Старушка посмеялась: «Что может быть в этом приятного? Одно мученье».

Но спорить с хозяином не стала. Она проснулась часа в два. В спальне надрывался, заходился в плаче мальчик. Старушка надела теплый стеганый халат, наскоро причесалась и спустилась вниз. Она увидела свет в спальне. Штирлиц ходил по комнате, прижав к груди мальчика, завернутого в плед, и что-то тихо напевал ему. Старушка никогда не видела такого лица у Штирлица — оно до неузнаваемости изменилось, и старушка даже поначалу подумала: «Да он ли это?» Лицо Штирлица — обычно жесткое, моложавое — сейчас было очень старым и даже, пожалуй, женственным.

Наутро экономка подошла к двери спальни и долго не решалась постучать. Обычно Штирлиц в семь часов садился к столу. Он любил, чтобы тосты были горячими, поэтому она готовила их с половины седьмого, точно зная, что в раз и навсегда заведенное время он выпьет чашку кофе — без молока и сахара, потом намажет тостик мармеладом и выпьет вторую чашку кофе — теперь с молоком. За те четыре года, что экономка прожила в доме Штирлица, он ни разу не опаздывал к столу.
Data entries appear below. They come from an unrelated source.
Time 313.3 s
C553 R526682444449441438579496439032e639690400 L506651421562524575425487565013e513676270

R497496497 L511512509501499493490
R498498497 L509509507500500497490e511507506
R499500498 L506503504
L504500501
Сейчас было уже восемь, а в спальне царила тишина. Она чуть приоткрыла дверь и увидела, что Штирлиц и малыш спят на широкой кровати. Мальчуган лежал поперек кровати, упираясь пятками в спину Штирлицу, а тот умещался каким-то чудом на самом краю. Видимо, он услыхал, как экономка отворила дверь, потому что сразу же открыл глаза и, улыбнувшись, приложил палец к губам. Он говорил шепотом даже на кухне, когда зашел узнать, чем она собирается кормить мальчика.

— Мне говорил племянник, — улыбнулась экономка, — что только русские кладут детей к себе в кровать…

— Да? — удивился Штирлиц. — Почему?

— От свинства…

— Значит вы считаете своего хозяина свиньей? — хохотнул Штирлиц.

Экономка смешалась, покрылась красными пятнами.

— О, господин Штирлиц, как можно… Вы положили дитя в кровать, чтобы заменить ему родителей. Это от благородства и доброты…

Штирлиц позвонил в госпиталь… Ему сказали, что Анна Рошке умерла час назад. Штирлиц навел справки, где живут родственники погибшего шофера и Анны. Мать Фрица ответила, что она живет одна, очень больна и не имеет возможности содержать внука. Родственники Анны погибли в Эссене во время налета британской авиации. Штирлиц, дивясь самому себе, испытал затаенную радость: теперь он мог усыновить мальчика. Он бы сделал это, если бы не страх за будущее Генриха. Он знал участь детей тех, кто становился врагом рейха: детский дом, потом концлагерь, а после — печь…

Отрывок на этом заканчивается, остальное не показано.